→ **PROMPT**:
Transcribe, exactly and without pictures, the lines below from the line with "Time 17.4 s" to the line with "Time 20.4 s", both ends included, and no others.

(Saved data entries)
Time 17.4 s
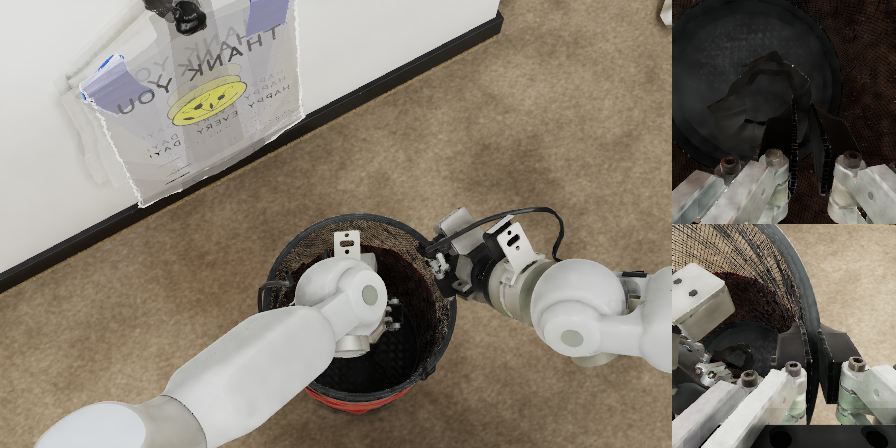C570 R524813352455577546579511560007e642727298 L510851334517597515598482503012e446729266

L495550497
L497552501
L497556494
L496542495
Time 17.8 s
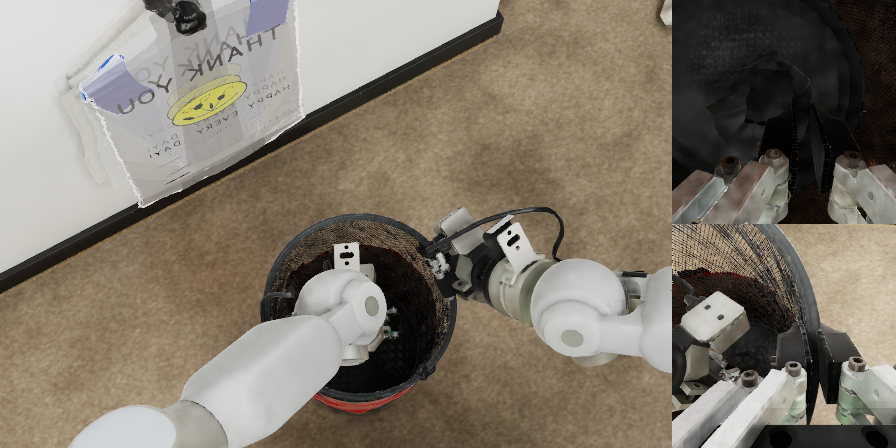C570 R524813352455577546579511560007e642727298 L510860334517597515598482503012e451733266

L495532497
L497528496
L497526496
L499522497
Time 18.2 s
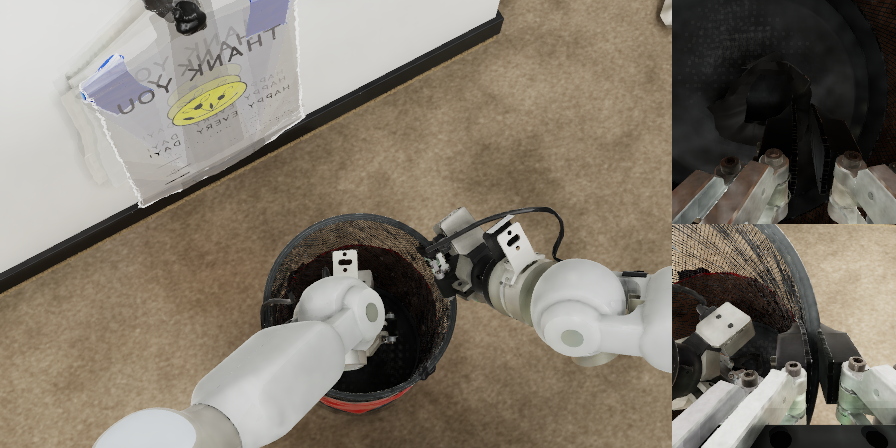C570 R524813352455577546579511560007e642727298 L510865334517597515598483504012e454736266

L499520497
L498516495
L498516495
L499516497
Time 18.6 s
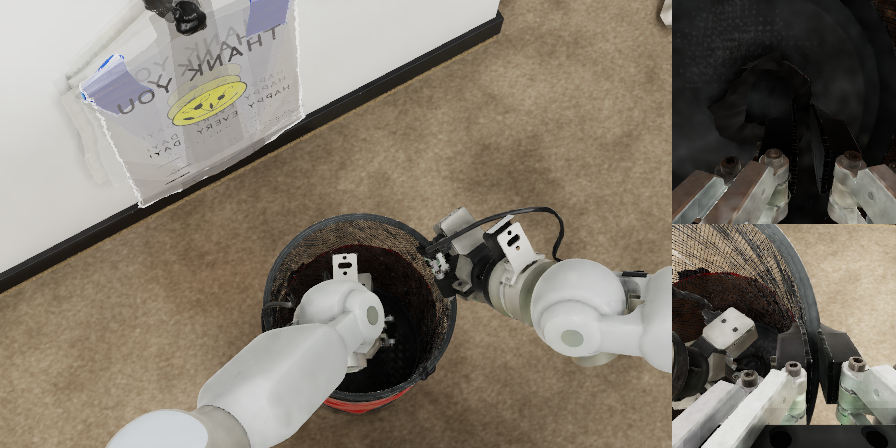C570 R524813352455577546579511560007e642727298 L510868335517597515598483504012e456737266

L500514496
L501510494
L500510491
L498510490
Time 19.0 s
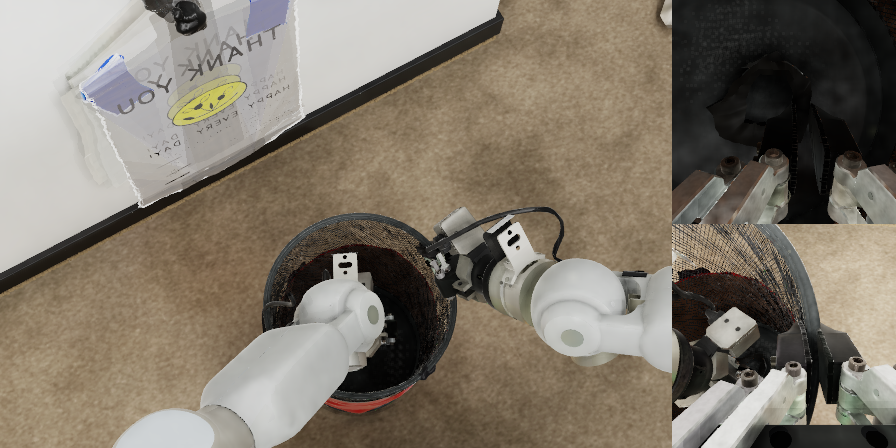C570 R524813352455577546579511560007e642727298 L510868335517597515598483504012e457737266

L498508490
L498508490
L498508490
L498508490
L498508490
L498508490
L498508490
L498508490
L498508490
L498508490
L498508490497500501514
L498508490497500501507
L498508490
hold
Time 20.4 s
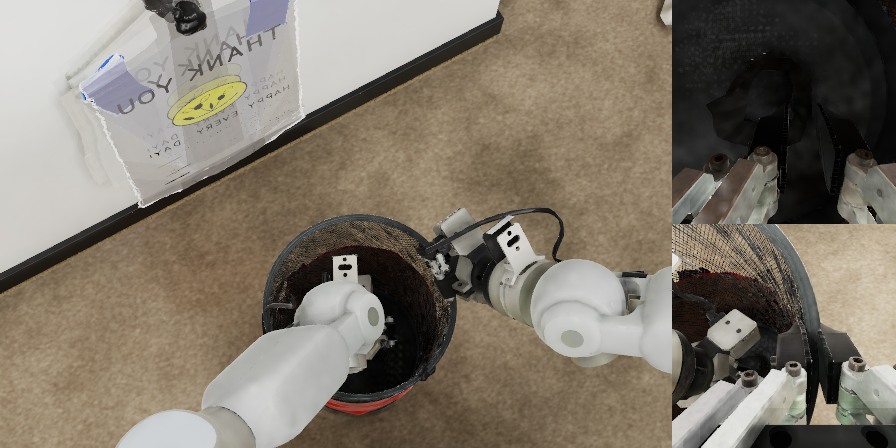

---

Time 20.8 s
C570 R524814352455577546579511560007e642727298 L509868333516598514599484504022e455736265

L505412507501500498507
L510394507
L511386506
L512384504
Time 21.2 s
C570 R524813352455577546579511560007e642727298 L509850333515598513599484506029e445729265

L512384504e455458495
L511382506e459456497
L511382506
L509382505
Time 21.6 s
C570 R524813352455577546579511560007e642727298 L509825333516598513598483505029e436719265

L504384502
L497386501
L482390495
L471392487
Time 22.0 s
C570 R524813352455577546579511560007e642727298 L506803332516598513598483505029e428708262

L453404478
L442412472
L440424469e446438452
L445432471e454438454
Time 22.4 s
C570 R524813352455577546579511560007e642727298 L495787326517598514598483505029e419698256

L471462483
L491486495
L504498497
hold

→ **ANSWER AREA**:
Time 17.4 s
C570 R524813352455577546579511560007e642727298 L510851334517597515598482503012e446729266

L495550497
L497552501
L497556494
L496542495
Time 17.8 s
C570 R524813352455577546579511560007e642727298 L510860334517597515598482503012e451733266

L495532497
L497528496
L497526496
L499522497
Time 18.2 s
C570 R524813352455577546579511560007e642727298 L510865334517597515598483504012e454736266

L499520497
L498516495
L498516495
L499516497
Time 18.6 s
C570 R524813352455577546579511560007e642727298 L510868335517597515598483504012e456737266

L500514496
L501510494
L500510491
L498510490
Time 19.0 s
C570 R524813352455577546579511560007e642727298 L510868335517597515598483504012e457737266

L498508490
L498508490
L498508490
L498508490
L498508490
L498508490
L498508490
L498508490
L498508490
L498508490
L498508490497500501514
L498508490497500501507
L498508490
hold
Time 20.4 s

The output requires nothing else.